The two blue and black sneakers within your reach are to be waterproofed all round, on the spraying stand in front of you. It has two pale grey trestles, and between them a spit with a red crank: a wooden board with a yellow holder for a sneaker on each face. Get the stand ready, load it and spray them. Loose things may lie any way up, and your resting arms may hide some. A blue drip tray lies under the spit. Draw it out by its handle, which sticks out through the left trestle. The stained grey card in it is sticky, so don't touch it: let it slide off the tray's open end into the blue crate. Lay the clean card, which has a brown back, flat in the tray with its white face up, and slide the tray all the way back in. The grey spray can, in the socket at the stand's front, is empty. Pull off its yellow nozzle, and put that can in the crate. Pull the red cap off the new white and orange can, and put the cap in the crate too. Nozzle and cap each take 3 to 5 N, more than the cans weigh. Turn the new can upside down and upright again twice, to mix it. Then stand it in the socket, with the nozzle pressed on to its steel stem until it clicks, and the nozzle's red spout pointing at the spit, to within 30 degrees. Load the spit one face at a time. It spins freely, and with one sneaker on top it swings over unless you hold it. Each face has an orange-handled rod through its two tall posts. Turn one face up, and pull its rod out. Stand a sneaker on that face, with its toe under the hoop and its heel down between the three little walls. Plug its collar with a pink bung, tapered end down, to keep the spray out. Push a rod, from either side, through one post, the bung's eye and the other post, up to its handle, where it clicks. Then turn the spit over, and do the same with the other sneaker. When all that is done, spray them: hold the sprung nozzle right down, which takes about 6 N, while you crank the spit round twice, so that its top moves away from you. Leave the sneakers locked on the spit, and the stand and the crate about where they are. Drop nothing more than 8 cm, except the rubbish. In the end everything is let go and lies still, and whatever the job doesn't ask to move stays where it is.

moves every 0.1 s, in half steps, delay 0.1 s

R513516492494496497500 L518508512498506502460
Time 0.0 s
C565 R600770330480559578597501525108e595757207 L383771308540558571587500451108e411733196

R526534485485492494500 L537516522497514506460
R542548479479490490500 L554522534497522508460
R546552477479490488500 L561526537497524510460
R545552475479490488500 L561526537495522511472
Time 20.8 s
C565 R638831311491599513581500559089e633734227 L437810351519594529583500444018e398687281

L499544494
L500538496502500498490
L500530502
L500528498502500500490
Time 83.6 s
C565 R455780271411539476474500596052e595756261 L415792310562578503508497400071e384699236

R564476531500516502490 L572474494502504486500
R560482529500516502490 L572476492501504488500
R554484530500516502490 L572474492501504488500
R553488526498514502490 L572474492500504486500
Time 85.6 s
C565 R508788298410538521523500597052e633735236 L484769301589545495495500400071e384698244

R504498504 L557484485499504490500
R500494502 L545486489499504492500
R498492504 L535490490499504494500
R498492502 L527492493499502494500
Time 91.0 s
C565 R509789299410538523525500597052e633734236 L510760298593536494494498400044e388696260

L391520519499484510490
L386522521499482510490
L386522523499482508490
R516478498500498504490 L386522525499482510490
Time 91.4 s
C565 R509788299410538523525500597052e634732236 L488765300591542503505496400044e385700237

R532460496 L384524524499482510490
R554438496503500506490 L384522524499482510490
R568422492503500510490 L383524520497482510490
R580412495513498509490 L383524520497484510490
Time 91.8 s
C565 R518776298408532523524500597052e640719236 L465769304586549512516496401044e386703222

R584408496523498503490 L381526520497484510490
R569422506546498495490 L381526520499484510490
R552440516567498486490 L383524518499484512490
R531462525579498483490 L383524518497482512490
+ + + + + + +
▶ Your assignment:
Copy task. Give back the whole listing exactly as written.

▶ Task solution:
The two blue and black sneakers within your reach are to be waterproofed all round, on the spraying stand in front of you. It has two pale grey trestles, and between them a spit with a red crank: a wooden board with a yellow holder for a sneaker on each face. Get the stand ready, load it and spray them. Loose things may lie any way up, and your resting arms may hide some. A blue drip tray lies under the spit. Draw it out by its handle, which sticks out through the left trestle. The stained grey card in it is sticky, so don't touch it: let it slide off the tray's open end into the blue crate. Lay the clean card, which has a brown back, flat in the tray with its white face up, and slide the tray all the way back in. The grey spray can, in the socket at the stand's front, is empty. Pull off its yellow nozzle, and put that can in the crate. Pull the red cap off the new white and orange can, and put the cap in the crate too. Nozzle and cap each take 3 to 5 N, more than the cans weigh. Turn the new can upside down and upright again twice, to mix it. Then stand it in the socket, with the nozzle pressed on to its steel stem until it clicks, and the nozzle's red spout pointing at the spit, to within 30 degrees. Load the spit one face at a time. It spins freely, and with one sneaker on top it swings over unless you hold it. Each face has an orange-handled rod through its two tall posts. Turn one face up, and pull its rod out. Stand a sneaker on that face, with its toe under the hoop and its heel down between the three little walls. Plug its collar with a pink bung, tapered end down, to keep the spray out. Push a rod, from either side, through one post, the bung's eye and the other post, up to its handle, where it clicks. Then turn the spit over, and do the same with the other sneaker. When all that is done, spray them: hold the sprung nozzle right down, which takes about 6 N, while you crank the spit round twice, so that its top moves away from you. Leave the sneakers locked on the spit, and the stand and the crate about where they are. Drop nothing more than 8 cm, except the rubbish. In the end everything is let go and lies still, and whatever the job doesn't ask to move stays where it is.

moves every 0.1 s, in half steps, delay 0.1 s

R513516492494496497500 L518508512498506502460
Time 0.0 s
C565 R600770330480559578597501525108e595757207 L383771308540558571587500451108e411733196

R526534485485492494500 L537516522497514506460
R542548479479490490500 L554522534497522508460
R546552477479490488500 L561526537497524510460
R545552475479490488500 L561526537495522511472
Time 20.8 s
C565 R638831311491599513581500559089e633734227 L437810351519594529583500444018e398687281

L499544494
L500538496502500498490
L500530502
L500528498502500500490
Time 83.6 s
C565 R455780271411539476474500596052e595756261 L415792310562578503508497400071e384699236

R564476531500516502490 L572474494502504486500
R560482529500516502490 L572476492501504488500
R554484530500516502490 L572474492501504488500
R553488526498514502490 L572474492500504486500
Time 85.6 s
C565 R508788298410538521523500597052e633735236 L484769301589545495495500400071e384698244

R504498504 L557484485499504490500
R500494502 L545486489499504492500
R498492504 L535490490499504494500
R498492502 L527492493499502494500
Time 91.0 s
C565 R509789299410538523525500597052e633734236 L510760298593536494494498400044e388696260

L391520519499484510490
L386522521499482510490
L386522523499482508490
R516478498500498504490 L386522525499482510490
Time 91.4 s
C565 R509788299410538523525500597052e634732236 L488765300591542503505496400044e385700237

R532460496 L384524524499482510490
R554438496503500506490 L384522524499482510490
R568422492503500510490 L383524520497482510490
R580412495513498509490 L383524520497484510490
Time 91.8 s
C565 R518776298408532523524500597052e640719236 L465769304586549512516496401044e386703222

R584408496523498503490 L381526520497484510490
R569422506546498495490 L381526520499484510490
R552440516567498486490 L383524518499484512490
R531462525579498483490 L383524518497482512490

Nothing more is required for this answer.